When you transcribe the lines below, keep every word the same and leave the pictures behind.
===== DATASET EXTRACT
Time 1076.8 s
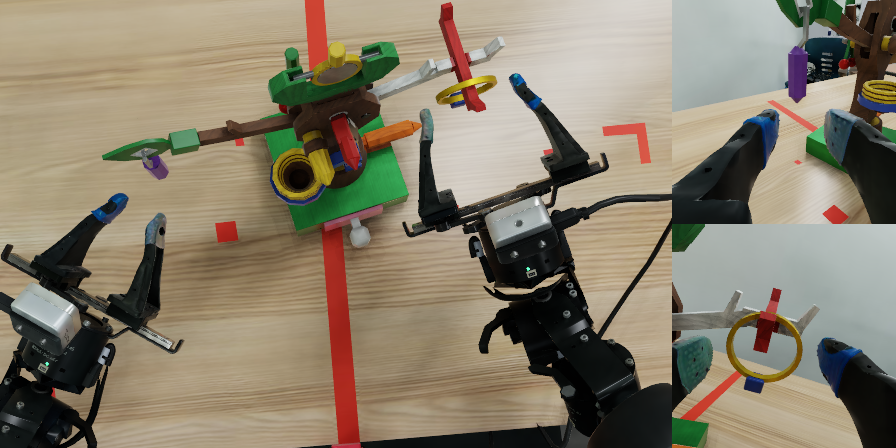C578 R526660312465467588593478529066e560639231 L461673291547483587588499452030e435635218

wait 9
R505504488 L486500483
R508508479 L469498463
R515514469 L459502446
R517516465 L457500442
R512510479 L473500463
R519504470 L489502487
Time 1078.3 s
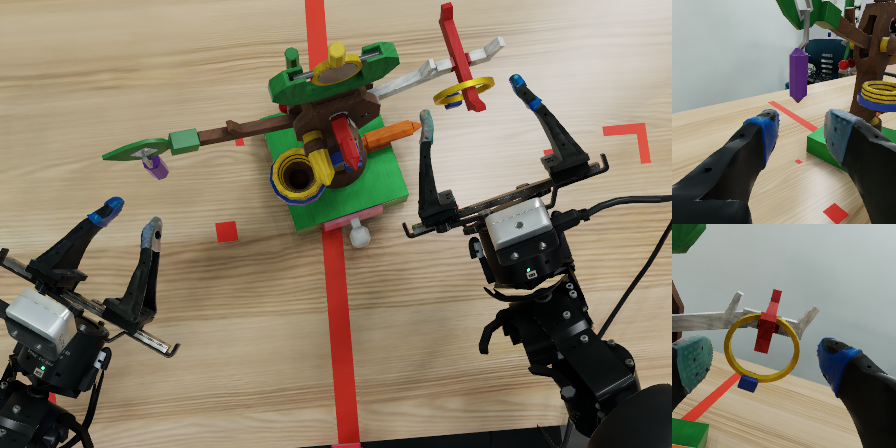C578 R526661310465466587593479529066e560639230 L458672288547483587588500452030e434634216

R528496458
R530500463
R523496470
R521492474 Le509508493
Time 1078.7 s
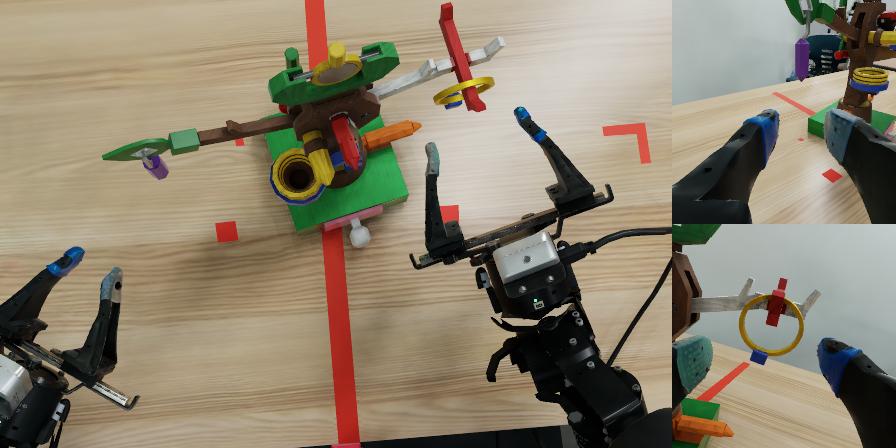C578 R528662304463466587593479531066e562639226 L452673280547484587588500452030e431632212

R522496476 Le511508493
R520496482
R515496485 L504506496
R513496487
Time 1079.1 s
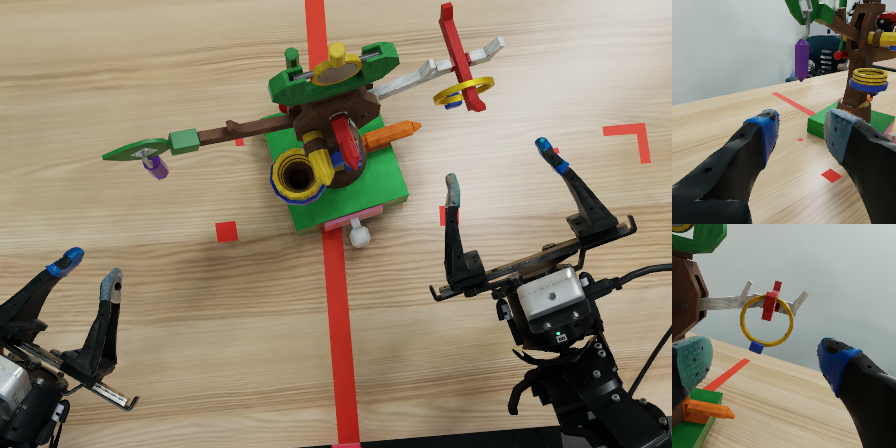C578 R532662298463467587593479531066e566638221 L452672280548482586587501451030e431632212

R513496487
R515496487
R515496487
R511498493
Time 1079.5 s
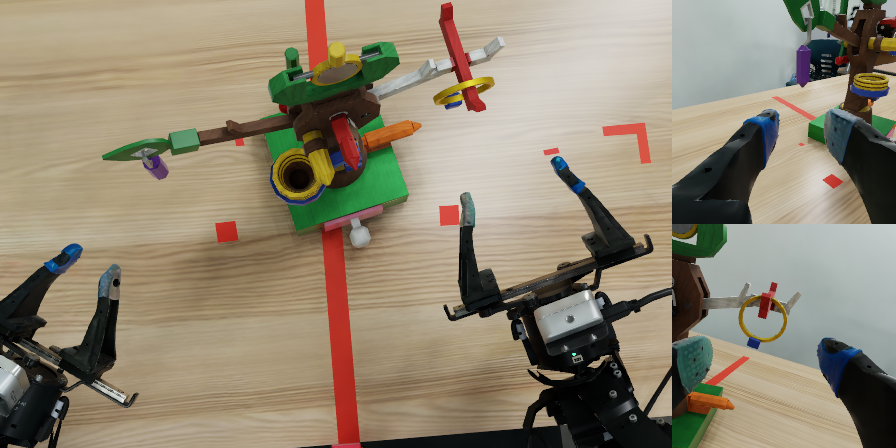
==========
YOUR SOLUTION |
Time 1076.8 s
C578 R526660312465467588593478529066e560639231 L461673291547483587588499452030e435635218

wait 9
R505504488 L486500483
R508508479 L469498463
R515514469 L459502446
R517516465 L457500442
R512510479 L473500463
R519504470 L489502487
Time 1078.3 s
C578 R526661310465466587593479529066e560639230 L458672288547483587588500452030e434634216

R528496458
R530500463
R523496470
R521492474 Le509508493
Time 1078.7 s
C578 R528662304463466587593479531066e562639226 L452673280547484587588500452030e431632212

R522496476 Le511508493
R520496482
R515496485 L504506496
R513496487
Time 1079.1 s
C578 R532662298463467587593479531066e566638221 L452672280548482586587501451030e431632212

R513496487
R515496487
R515496487
R511498493
Time 1079.5 s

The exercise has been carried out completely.